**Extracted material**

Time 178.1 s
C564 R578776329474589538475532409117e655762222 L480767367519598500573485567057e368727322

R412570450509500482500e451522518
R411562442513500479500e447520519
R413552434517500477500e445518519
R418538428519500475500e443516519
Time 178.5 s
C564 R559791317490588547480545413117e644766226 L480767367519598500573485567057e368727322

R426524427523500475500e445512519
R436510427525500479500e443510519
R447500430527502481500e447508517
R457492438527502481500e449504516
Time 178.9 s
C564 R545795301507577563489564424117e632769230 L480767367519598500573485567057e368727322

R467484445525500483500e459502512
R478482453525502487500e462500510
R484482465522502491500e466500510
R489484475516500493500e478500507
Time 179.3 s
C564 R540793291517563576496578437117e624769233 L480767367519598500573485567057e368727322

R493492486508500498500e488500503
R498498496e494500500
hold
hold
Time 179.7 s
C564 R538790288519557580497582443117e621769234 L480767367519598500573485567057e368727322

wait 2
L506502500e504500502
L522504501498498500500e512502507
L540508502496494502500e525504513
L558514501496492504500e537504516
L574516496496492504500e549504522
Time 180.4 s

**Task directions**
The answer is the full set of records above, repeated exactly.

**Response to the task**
Time 178.1 s
C564 R578776329474589538475532409117e655762222 L480767367519598500573485567057e368727322

R412570450509500482500e451522518
R411562442513500479500e447520519
R413552434517500477500e445518519
R418538428519500475500e443516519
Time 178.5 s
C564 R559791317490588547480545413117e644766226 L480767367519598500573485567057e368727322

R426524427523500475500e445512519
R436510427525500479500e443510519
R447500430527502481500e447508517
R457492438527502481500e449504516
Time 178.9 s
C564 R545795301507577563489564424117e632769230 L480767367519598500573485567057e368727322

R467484445525500483500e459502512
R478482453525502487500e462500510
R484482465522502491500e466500510
R489484475516500493500e478500507
Time 179.3 s
C564 R540793291517563576496578437117e624769233 L480767367519598500573485567057e368727322

R493492486508500498500e488500503
R498498496e494500500
hold
hold
Time 179.7 s
C564 R538790288519557580497582443117e621769234 L480767367519598500573485567057e368727322

wait 2
L506502500e504500502
L522504501498498500500e512502507
L540508502496494502500e525504513
L558514501496492504500e537504516
L574516496496492504500e549504522
Time 180.4 s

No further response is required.